QoS Marking with Scapy

Recently I need to test whether a switch was enforcing QoS marking policies on incoming frames. To simplify lab testing, rather than reconfigure a VoIP phone I decided to generate packets with various QoS markings with scapy. In this article, we'll see how to mimic the markings typical to VoIP phones and verify that the markings remain intact on the other end using Wireshark.

There are two QoS values we need to test: IEEE 802.1Q priority marking (class of service, or CoS) and the IP differentiated services control point (DSCP) field. Both of these have a default value of zero.

>>> Dot1Q().display()
###[ 802.1Q ]###
  prio= 0
  id= 0
  vlan= 1
  type= 0x0
>>> IP().display()
###[ IP ]###
  version= 4
  ihl= None
  tos= 0x0
  len= None
  id= 1
  flags= 
  frag= 0
  ttl= 64
  proto= ip
  chksum= None
  src= 127.0.0.1
  dst= 127.0.0.1
  \options\

An Ethernet frame can only be marked at layer two if it has an 802.1Q header. Packets traveling out an access port or inside the untagged native VLAN on a trunk don't receive an 802.1Q header and thus have no priority field, and must rely on layer three QoS markings.

We'll begin building our packet with an Ethernet header with a specified destination MAC address and an 802.1Q header with a VLAN ID and priority (CoS) of five:

>>> l2=Ether(dst="00:23:7d:00:d0:a8")/Dot1Q(vlan=10, prio=5)

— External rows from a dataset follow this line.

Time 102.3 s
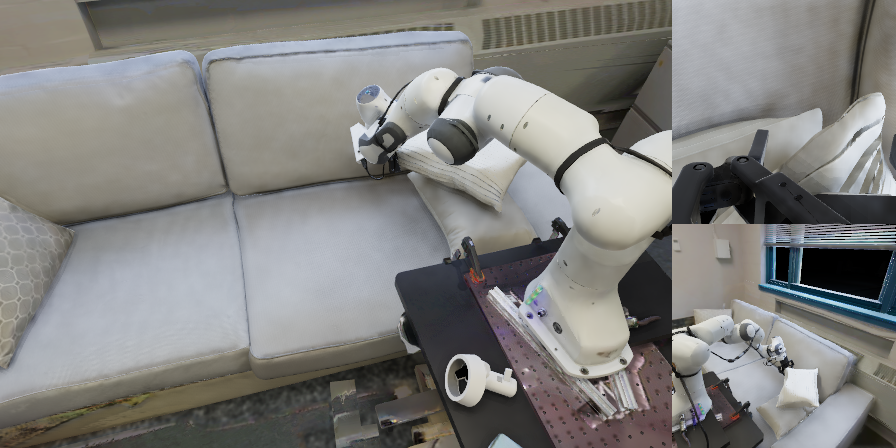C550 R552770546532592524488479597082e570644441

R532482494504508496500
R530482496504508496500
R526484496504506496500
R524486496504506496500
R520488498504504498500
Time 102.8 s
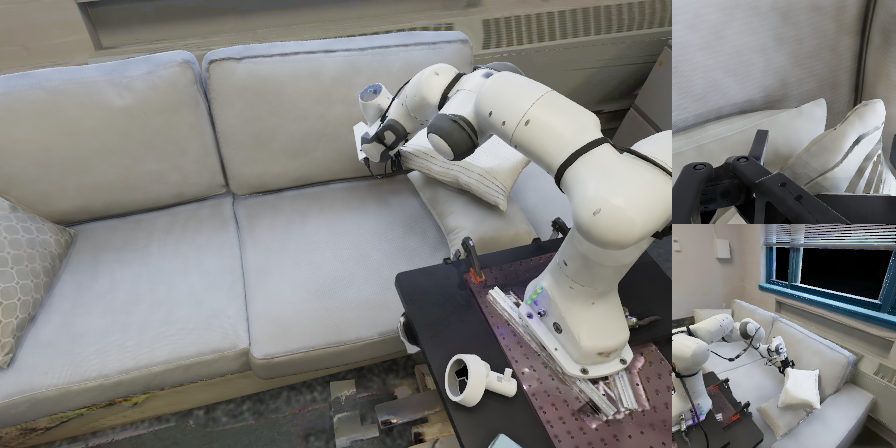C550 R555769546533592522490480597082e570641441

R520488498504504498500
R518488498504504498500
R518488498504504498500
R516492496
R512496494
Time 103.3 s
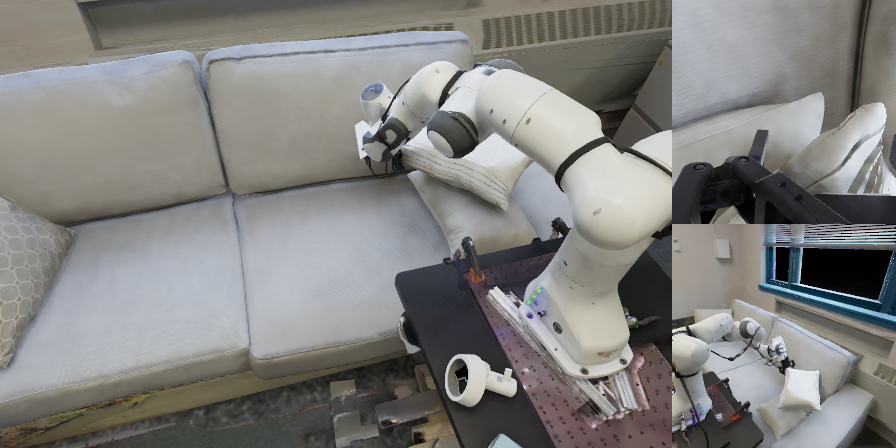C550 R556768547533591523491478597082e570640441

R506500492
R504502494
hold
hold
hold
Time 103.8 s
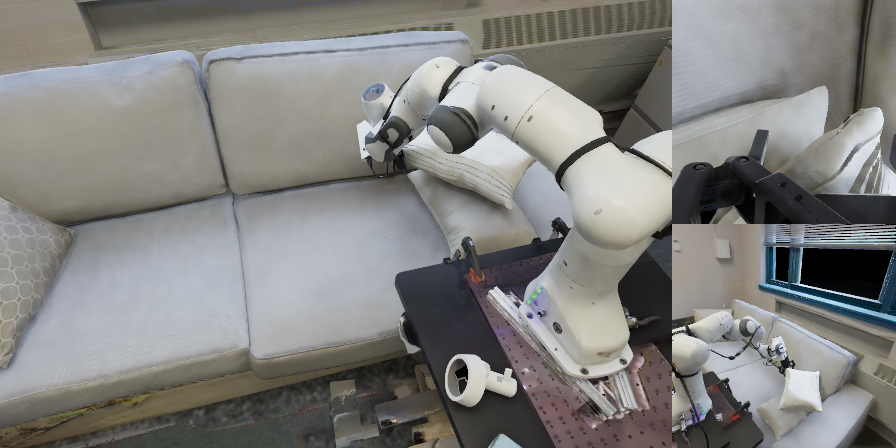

Setting the layer three DSCP field requires a bit more forethought. When we talk about DSCP values, we're usually referring to only the first six bits of an eight-bit field. This allows for a decimal value range of 0 through 63. For example, you'll likely recognize 46 as the expedited forwarding (EF) DSCP associated with voice and other real-time traffic. A complete list of DSCP values is shown on the QoS cheat sheet.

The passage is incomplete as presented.